La rumeur médicale démentie
En 2020, certains internautes évoquent le syndrome de Maroteaux-Lamy pour expliquer la petite taille de Booder (1,60 mètre) et ses traits physiques particuliers. Cette maladie génétique rare provoque des problèmes de croissance et d’autres symptômes.
Booder dément publiquement. Non, il ne souffre pas de cette pathologie. Sa morphologie lui appartient, point final.
Ce qu’il a vécu par contre : une bronchiolite sévère et de l’asthme durant son enfance au Maroc. Des problèmes respiratoires qui ont marqué ses premières années mais qui n’ont rien à voir avec le syndrome évoqué.
Une filmographie bien remplie
Depuis vingt ans, Booder tourne régulièrement. « Neuilly sa mère! » en 2009, « Beur sur la ville » en 2011, « Pattaya » en 2016. Des comédies populaires qui marchent bien au box-office français. Il enchaîne aussi les one-man-shows dans toute la France.
Son style : un humour direct, des personnages décalés, une énergie communicative sur scène. Le public le reconnaît immédiatement avec sa voix rauque et son phrasé unique.
Le choix assumé de la discrétion
D’autres célébrités françaises affichent leur vie de couple partout. Pas Booder.

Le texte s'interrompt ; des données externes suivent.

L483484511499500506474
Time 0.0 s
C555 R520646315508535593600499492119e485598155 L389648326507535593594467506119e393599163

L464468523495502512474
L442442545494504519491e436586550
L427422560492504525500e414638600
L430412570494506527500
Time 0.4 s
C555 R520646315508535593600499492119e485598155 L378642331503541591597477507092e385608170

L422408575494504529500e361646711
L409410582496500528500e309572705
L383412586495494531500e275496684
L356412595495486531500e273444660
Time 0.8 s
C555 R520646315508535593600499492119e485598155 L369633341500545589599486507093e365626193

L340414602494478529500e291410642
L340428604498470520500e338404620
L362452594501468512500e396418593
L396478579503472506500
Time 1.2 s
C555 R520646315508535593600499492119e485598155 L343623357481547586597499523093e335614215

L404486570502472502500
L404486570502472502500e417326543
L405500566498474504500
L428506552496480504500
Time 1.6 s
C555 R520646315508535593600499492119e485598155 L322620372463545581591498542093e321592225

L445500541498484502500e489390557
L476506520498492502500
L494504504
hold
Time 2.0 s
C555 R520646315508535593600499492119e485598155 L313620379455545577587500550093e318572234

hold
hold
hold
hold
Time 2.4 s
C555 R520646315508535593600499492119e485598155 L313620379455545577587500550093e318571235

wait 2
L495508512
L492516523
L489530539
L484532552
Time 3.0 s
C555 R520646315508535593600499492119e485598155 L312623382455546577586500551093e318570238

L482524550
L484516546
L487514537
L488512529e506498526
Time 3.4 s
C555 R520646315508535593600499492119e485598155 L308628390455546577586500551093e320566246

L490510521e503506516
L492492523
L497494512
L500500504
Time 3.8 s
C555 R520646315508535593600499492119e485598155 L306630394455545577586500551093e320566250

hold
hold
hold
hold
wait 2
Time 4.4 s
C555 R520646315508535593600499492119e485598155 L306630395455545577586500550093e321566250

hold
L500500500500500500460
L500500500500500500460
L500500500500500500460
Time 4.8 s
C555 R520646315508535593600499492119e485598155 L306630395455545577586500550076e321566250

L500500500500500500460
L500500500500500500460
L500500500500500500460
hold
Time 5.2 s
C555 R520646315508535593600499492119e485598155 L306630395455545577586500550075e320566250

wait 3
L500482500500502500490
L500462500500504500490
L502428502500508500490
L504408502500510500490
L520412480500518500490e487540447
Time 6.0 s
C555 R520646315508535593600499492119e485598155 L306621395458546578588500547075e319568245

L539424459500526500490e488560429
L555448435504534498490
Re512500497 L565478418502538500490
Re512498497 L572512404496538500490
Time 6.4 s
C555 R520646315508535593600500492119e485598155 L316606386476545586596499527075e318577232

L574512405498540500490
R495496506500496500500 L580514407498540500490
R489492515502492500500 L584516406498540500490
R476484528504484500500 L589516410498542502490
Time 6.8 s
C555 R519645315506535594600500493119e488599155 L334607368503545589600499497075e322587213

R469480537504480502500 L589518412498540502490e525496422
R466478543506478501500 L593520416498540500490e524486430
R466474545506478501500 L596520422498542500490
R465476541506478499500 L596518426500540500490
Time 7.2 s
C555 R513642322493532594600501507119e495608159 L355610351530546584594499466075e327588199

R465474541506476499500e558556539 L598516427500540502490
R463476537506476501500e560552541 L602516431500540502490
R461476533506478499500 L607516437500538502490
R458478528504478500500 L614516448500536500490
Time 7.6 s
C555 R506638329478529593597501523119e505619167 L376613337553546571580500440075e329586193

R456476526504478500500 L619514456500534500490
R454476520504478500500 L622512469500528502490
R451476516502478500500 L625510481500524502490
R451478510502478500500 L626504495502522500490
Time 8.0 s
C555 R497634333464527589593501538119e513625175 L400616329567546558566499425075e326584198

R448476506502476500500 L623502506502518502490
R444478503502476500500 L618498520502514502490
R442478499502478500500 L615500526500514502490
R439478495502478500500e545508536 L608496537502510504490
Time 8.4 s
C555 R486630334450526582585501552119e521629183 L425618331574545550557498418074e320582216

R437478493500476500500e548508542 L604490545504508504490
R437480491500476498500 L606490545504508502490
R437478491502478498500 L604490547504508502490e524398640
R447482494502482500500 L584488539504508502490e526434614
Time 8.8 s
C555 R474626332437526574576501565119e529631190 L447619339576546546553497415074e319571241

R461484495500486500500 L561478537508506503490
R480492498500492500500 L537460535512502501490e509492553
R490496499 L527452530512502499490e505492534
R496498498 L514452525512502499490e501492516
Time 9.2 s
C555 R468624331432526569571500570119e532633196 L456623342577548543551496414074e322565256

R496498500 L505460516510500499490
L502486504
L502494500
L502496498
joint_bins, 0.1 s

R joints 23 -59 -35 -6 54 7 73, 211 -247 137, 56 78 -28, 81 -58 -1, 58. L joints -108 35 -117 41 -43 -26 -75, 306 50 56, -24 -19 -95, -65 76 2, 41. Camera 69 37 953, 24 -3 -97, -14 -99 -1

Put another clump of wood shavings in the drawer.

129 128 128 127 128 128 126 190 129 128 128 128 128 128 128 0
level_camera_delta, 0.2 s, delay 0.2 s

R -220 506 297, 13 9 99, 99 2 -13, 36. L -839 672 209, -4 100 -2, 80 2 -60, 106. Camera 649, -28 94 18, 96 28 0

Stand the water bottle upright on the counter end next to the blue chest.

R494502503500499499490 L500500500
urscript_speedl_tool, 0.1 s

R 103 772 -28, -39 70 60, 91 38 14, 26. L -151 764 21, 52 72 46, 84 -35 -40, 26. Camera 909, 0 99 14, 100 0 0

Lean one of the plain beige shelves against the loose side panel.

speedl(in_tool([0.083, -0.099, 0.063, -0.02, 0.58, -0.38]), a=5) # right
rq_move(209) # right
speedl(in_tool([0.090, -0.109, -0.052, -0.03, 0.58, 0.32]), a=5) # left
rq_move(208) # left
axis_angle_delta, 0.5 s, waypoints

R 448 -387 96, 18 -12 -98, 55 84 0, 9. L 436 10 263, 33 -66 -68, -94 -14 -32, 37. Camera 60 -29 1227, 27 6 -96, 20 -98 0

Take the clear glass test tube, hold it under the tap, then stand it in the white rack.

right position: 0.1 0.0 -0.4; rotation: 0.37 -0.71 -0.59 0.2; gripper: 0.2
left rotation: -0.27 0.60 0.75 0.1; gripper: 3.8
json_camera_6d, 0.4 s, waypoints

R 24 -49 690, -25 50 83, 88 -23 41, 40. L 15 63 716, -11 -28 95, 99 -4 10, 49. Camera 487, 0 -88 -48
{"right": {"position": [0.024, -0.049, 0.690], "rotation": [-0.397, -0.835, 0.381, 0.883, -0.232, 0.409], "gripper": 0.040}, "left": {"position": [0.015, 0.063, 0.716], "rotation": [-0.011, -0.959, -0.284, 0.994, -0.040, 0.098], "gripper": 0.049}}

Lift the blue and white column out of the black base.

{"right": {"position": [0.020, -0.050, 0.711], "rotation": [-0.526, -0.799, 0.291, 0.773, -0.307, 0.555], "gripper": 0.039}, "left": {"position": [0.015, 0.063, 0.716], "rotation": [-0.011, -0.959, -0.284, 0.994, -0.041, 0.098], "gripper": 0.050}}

Il refuse cette exposition. Sa femme aussi, manifestement.
Ce pacte fonctionne depuis quinze ans. Aucune fuite, aucune photo volée, aucune interview donnée par l’épouse. Une discipline rare dans le milieu du spectacle.
Le comédien ne critique pas ceux qui choisissent la surexposition. Il suit simplement sa propre ligne. Protéger les siens. Garder un espace privé inviolable. Continuer à vivre normalement malgré la notoriété.
Un modèle qui perdure
En 2026, alors que « Le Nounou » prépare sa suite et que Booder remplit les salles de spectacle, sa vie familiale reste opaque. Booder et son épouse continuent d’incarner ce paradoxe : un homme ultra-présent dans les médias dont la famille demeure totalement invisible.
Cette muraille ne se fissure pas. Elle tient bon parce que tous les concernés la veulent. La femme de Booder a choisi l’ombre. Leur fils grandit protégé. Et le comédien peut continuer à faire rire des millions de Français sans sacrifier ce qui compte vraiment pour lui.
Dans une époque où tout se montre, tout se partage, tout se consume, cette résistance a quelque chose de rafraîchissant. Booder prouve qu’on peut réussir sans tout déballer. Que le talent suffit. Que certaines portes peuvent rester fermées, même quand on vit sous les projecteurs.